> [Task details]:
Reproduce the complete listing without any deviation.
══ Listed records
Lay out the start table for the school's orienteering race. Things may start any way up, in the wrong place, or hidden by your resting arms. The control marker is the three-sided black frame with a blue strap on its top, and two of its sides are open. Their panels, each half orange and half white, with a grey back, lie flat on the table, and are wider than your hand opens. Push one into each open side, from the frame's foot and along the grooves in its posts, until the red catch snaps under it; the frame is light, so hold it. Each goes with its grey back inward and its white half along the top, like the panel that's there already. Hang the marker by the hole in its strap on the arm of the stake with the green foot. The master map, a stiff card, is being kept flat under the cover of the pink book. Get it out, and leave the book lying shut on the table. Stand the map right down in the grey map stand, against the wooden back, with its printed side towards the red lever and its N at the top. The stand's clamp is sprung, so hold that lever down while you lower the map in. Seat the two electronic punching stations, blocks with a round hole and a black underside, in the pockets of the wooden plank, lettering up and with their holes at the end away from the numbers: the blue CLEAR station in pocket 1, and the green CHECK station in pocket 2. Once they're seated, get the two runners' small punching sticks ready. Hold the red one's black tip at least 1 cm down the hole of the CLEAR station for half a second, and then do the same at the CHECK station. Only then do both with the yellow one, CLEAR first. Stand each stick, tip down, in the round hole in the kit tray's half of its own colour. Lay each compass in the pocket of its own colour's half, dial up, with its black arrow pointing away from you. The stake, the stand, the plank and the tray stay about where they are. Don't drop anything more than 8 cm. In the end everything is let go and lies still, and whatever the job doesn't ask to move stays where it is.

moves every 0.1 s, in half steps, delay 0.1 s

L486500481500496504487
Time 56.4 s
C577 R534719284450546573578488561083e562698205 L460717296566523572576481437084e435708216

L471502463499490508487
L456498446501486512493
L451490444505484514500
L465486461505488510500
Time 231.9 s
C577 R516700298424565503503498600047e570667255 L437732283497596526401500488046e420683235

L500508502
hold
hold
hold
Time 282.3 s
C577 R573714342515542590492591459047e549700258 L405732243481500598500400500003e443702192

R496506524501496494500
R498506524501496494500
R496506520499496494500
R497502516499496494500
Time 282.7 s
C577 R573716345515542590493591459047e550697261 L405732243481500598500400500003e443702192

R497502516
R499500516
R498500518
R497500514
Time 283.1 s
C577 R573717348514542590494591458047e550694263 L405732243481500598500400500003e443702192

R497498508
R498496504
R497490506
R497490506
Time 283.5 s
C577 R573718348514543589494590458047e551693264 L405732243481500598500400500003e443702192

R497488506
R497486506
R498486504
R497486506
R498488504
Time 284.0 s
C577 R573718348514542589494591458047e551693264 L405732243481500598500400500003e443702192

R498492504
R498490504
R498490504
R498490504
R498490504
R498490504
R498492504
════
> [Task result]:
Lay out the start table for the school's orienteering race. Things may start any way up, in the wrong place, or hidden by your resting arms. The control marker is the three-sided black frame with a blue strap on its top, and two of its sides are open. Their panels, each half orange and half white, with a grey back, lie flat on the table, and are wider than your hand opens. Push one into each open side, from the frame's foot and along the grooves in its posts, until the red catch snaps under it; the frame is light, so hold it. Each goes with its grey back inward and its white half along the top, like the panel that's there already. Hang the marker by the hole in its strap on the arm of the stake with the green foot. The master map, a stiff card, is being kept flat under the cover of the pink book. Get it out, and leave the book lying shut on the table. Stand the map right down in the grey map stand, against the wooden back, with its printed side towards the red lever and its N at the top. The stand's clamp is sprung, so hold that lever down while you lower the map in. Seat the two electronic punching stations, blocks with a round hole and a black underside, in the pockets of the wooden plank, lettering up and with their holes at the end away from the numbers: the blue CLEAR station in pocket 1, and the green CHECK station in pocket 2. Once they're seated, get the two runners' small punching sticks ready. Hold the red one's black tip at least 1 cm down the hole of the CLEAR station for half a second, and then do the same at the CHECK station. Only then do both with the yellow one, CLEAR first. Stand each stick, tip down, in the round hole in the kit tray's half of its own colour. Lay each compass in the pocket of its own colour's half, dial up, with its black arrow pointing away from you. The stake, the stand, the plank and the tray stay about where they are. Don't drop anything more than 8 cm. In the end everything is let go and lies still, and whatever the job doesn't ask to move stays where it is.

moves every 0.1 s, in half steps, delay 0.1 s

L486500481500496504487
Time 56.4 s
C577 R534719284450546573578488561083e562698205 L460717296566523572576481437084e435708216

L471502463499490508487
L456498446501486512493
L451490444505484514500
L465486461505488510500
Time 231.9 s
C577 R516700298424565503503498600047e570667255 L437732283497596526401500488046e420683235

L500508502
hold
hold
hold
Time 282.3 s
C577 R573714342515542590492591459047e549700258 L405732243481500598500400500003e443702192

R496506524501496494500
R498506524501496494500
R496506520499496494500
R497502516499496494500
Time 282.7 s
C577 R573716345515542590493591459047e550697261 L405732243481500598500400500003e443702192

R497502516
R499500516
R498500518
R497500514
Time 283.1 s
C577 R573717348514542590494591458047e550694263 L405732243481500598500400500003e443702192

R497498508
R498496504
R497490506
R497490506
Time 283.5 s
C577 R573718348514543589494590458047e551693264 L405732243481500598500400500003e443702192

R497488506
R497486506
R498486504
R497486506
R498488504
Time 284.0 s
C577 R573718348514542589494591458047e551693264 L405732243481500598500400500003e443702192

R498492504
R498490504
R498490504
R498490504
R498490504
R498490504
R498492504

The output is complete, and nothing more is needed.